Pour justifier également sa position, le Gouvernement congolais s’appuie sur la Convention de l’Union africaine sur la protection et l‘assistance des personnes déplacées en Afrique dont la RDC est signataire en son article 13 point 1. Il y est stipulé que les États parties peuvent créer et maintenir un registre à jour de toutes les personnes déplacées dans leur juridiction ou sous leur contrôle effectif. Se faisant, les États parties peuvent travailler en collaboration avec les organisations internationales, les Agences humanitaires ou les organisations de la Société civile.
Fort de ces argumentations, le Gouvernement congolais a constaté l’absence de mission conjointe Gouvernement-Acteurs humanitaires pour l’évaluation et la validation des données mises sur place publique. Contrairement au chiffre de 4 500 000 déplacés internes, le gouvernement avance un chiffre total de 241 346 personnes déplacées internes dans 69 sites répertoriés sur toute l’étendue du territoire national.
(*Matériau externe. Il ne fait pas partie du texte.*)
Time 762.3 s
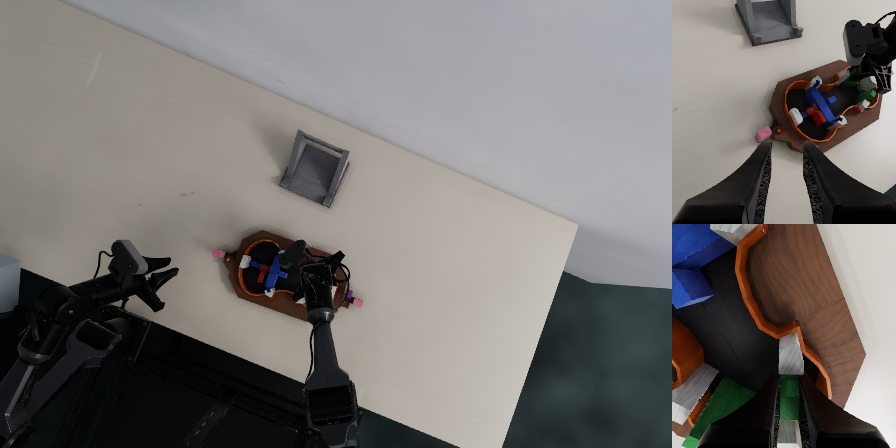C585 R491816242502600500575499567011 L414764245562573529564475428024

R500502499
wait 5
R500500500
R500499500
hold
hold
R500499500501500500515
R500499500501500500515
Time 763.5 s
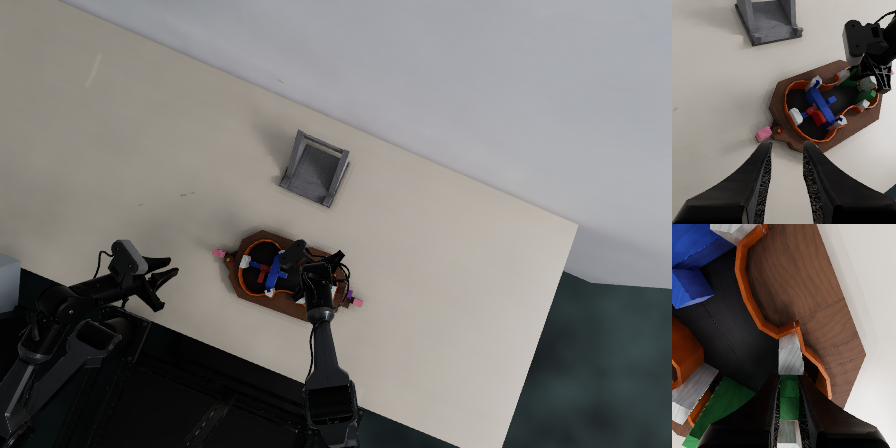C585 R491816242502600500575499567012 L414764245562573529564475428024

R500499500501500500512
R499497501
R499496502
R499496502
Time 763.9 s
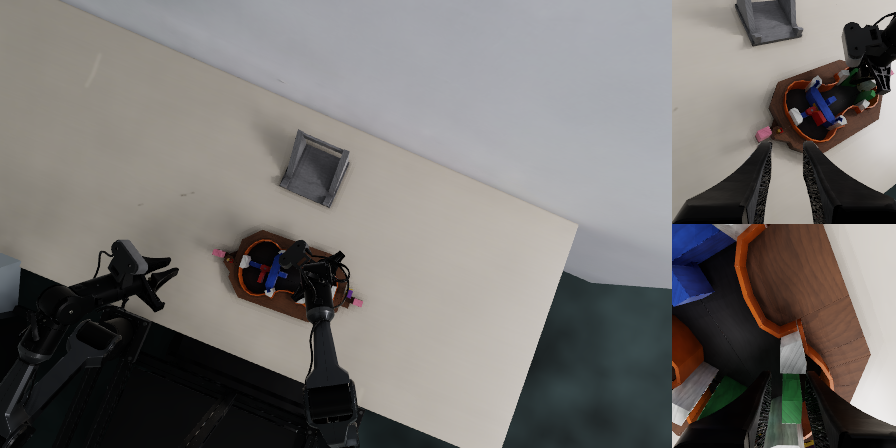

Il est aussi question de la non-communication au Gouvernement par les organisateurs des termes de référence de la Conférence de Genève ; et de l’absence d’un plan harmonisé d’utilisation des fonds à collecter lors de cette conférence.
Alors, pourquoi les humanitaires de l’ONU s’arrogent-ils le droit de réunir les donateurs devant voler au secours de la RDC ? Et surtout, lorsque l’on sait que l’Aide humanitaire doit être fournie avec le consentement du pays touché et, en principe, sur la base d’un appel de ce pays. Auquel il revient l’initiative, l’organisation, la coordination et la mise en œuvre de l’Aide humanitaire sur son territoire. Il y a anguille sous roche.